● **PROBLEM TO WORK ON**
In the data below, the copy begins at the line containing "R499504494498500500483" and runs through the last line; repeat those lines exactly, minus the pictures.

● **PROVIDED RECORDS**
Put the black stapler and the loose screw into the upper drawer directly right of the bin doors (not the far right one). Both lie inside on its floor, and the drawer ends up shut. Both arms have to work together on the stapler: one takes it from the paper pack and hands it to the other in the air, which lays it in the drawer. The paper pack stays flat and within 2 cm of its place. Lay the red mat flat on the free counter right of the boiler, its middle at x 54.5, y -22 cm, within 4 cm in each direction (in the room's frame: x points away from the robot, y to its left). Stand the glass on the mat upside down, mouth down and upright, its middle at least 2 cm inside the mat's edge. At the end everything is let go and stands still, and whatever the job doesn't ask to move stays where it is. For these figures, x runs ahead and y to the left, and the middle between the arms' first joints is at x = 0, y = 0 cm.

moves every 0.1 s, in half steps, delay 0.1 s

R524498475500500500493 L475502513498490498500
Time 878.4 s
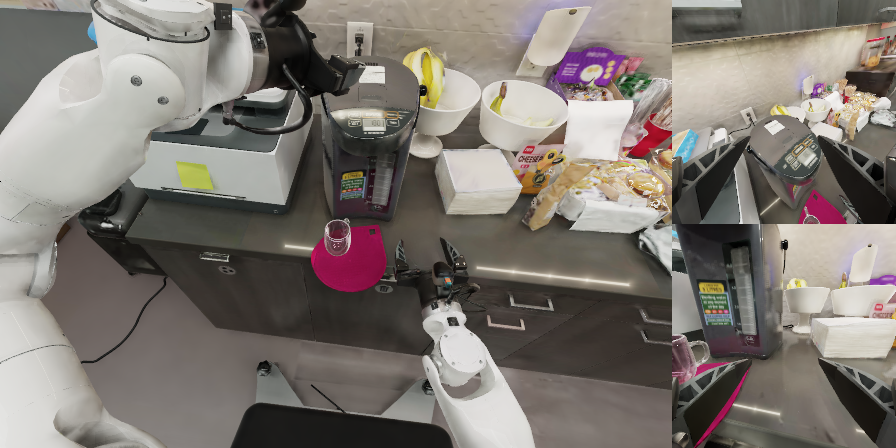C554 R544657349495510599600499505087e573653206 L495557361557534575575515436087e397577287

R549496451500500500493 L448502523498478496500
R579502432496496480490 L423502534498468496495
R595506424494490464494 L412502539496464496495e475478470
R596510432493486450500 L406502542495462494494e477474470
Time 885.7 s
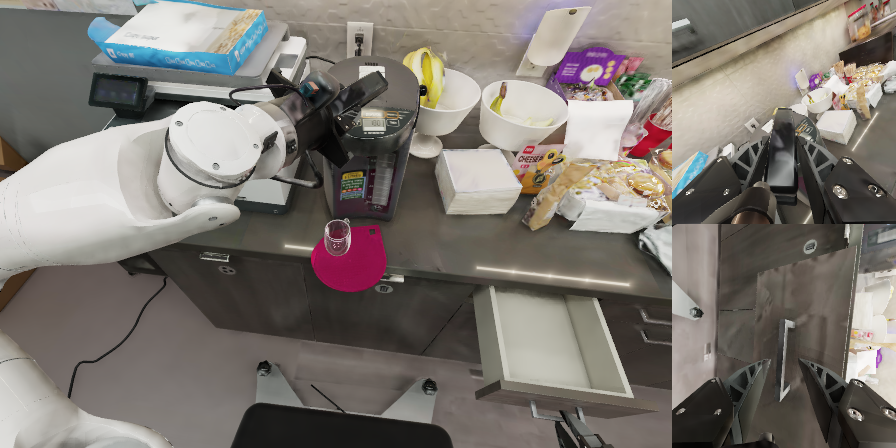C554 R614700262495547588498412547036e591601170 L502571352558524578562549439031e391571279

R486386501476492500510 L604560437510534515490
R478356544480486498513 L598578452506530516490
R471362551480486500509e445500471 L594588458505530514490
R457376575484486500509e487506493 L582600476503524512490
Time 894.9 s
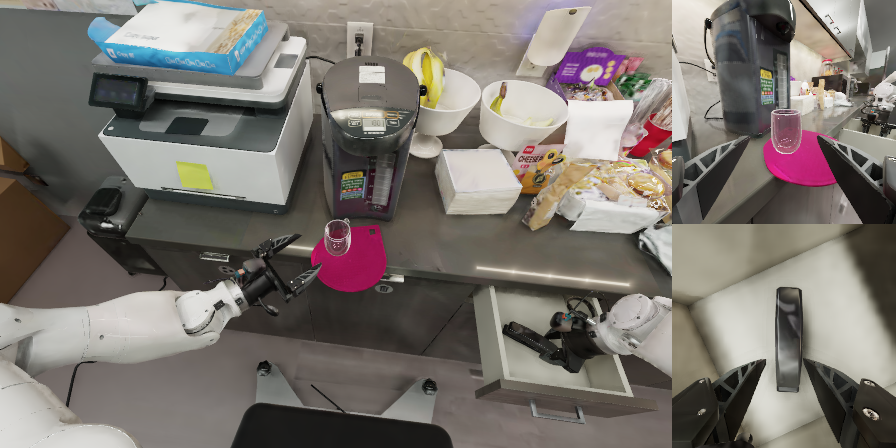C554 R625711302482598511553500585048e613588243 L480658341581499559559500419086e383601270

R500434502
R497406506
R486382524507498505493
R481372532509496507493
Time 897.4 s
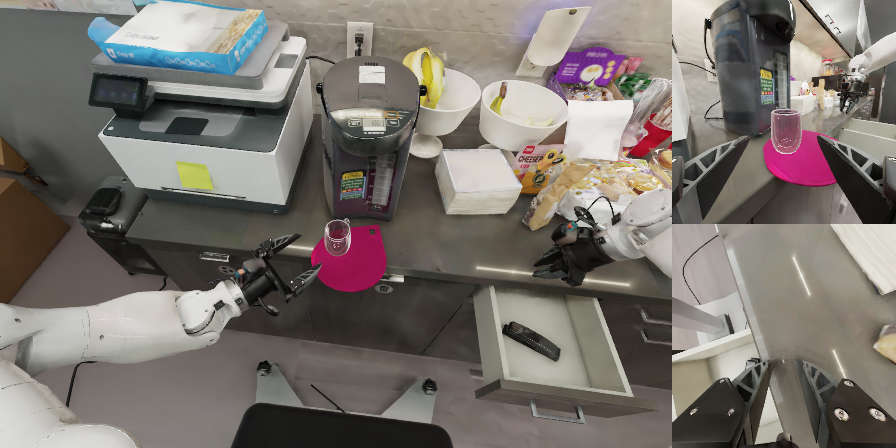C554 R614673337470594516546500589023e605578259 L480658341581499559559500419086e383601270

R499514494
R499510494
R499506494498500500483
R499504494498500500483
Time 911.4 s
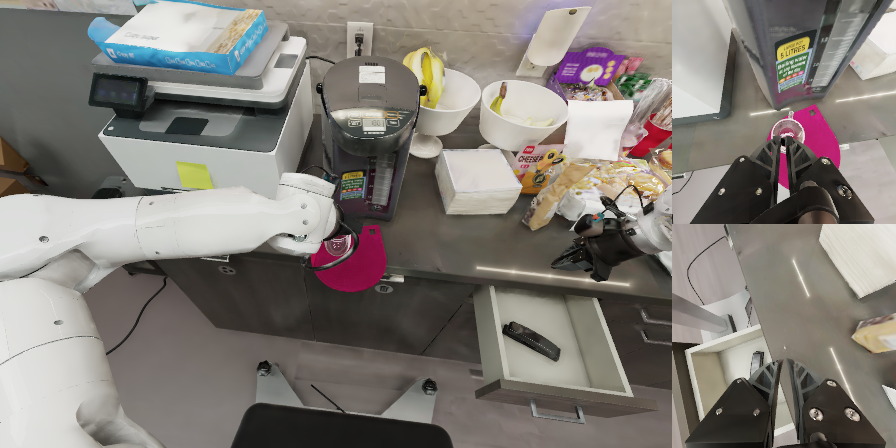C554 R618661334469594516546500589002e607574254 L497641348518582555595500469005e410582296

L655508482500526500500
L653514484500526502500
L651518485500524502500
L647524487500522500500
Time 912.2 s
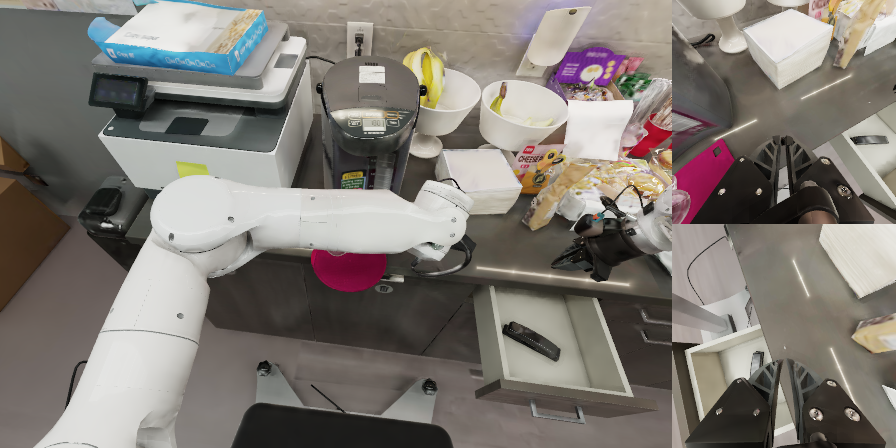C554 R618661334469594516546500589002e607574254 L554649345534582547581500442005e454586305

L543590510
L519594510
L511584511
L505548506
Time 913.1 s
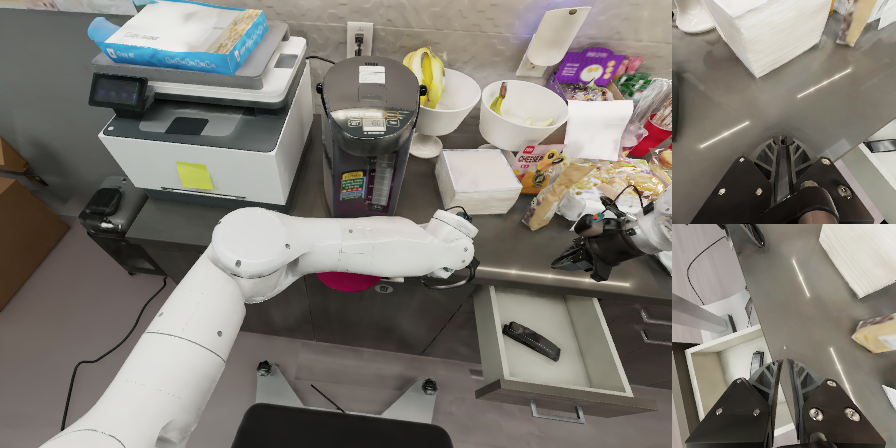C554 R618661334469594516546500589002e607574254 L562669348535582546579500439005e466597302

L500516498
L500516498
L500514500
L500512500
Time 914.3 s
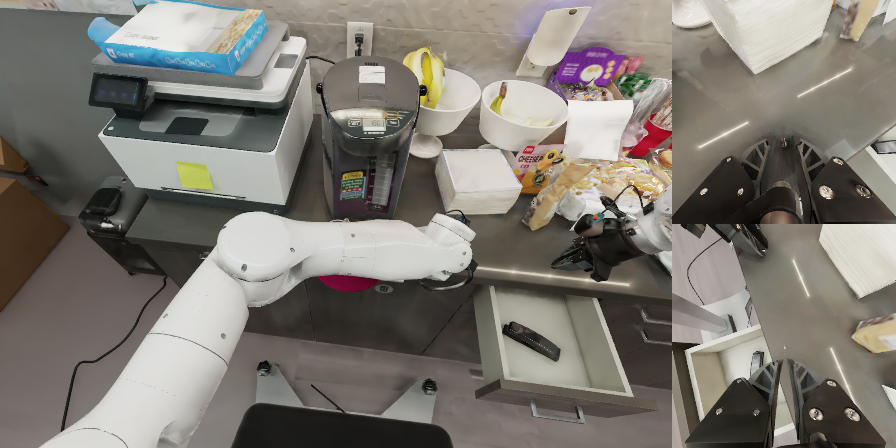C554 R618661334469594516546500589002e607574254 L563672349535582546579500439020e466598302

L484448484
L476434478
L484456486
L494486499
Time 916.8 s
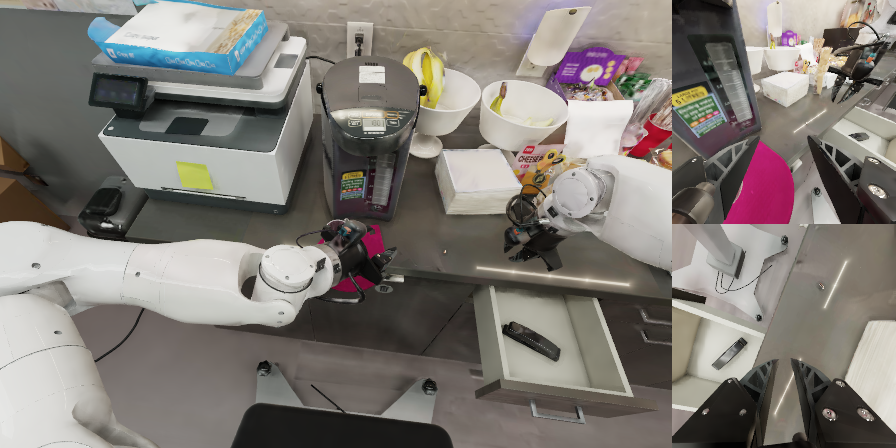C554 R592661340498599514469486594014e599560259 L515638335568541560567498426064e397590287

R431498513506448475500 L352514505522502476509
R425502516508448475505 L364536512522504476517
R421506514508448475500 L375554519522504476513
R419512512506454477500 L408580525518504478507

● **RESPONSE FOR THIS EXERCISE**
R499504494498500500483
Time 911.4 s
C554 R618661334469594516546500589002e607574254 L497641348518582555595500469005e410582296

L655508482500526500500
L653514484500526502500
L651518485500524502500
L647524487500522500500
Time 912.2 s
C554 R618661334469594516546500589002e607574254 L554649345534582547581500442005e454586305

L543590510
L519594510
L511584511
L505548506
Time 913.1 s
C554 R618661334469594516546500589002e607574254 L562669348535582546579500439005e466597302

L500516498
L500516498
L500514500
L500512500
Time 914.3 s
C554 R618661334469594516546500589002e607574254 L563672349535582546579500439020e466598302

L484448484
L476434478
L484456486
L494486499
Time 916.8 s
C554 R592661340498599514469486594014e599560259 L515638335568541560567498426064e397590287

R431498513506448475500 L352514505522502476509
R425502516508448475505 L364536512522504476517
R421506514508448475500 L375554519522504476513
R419512512506454477500 L408580525518504478507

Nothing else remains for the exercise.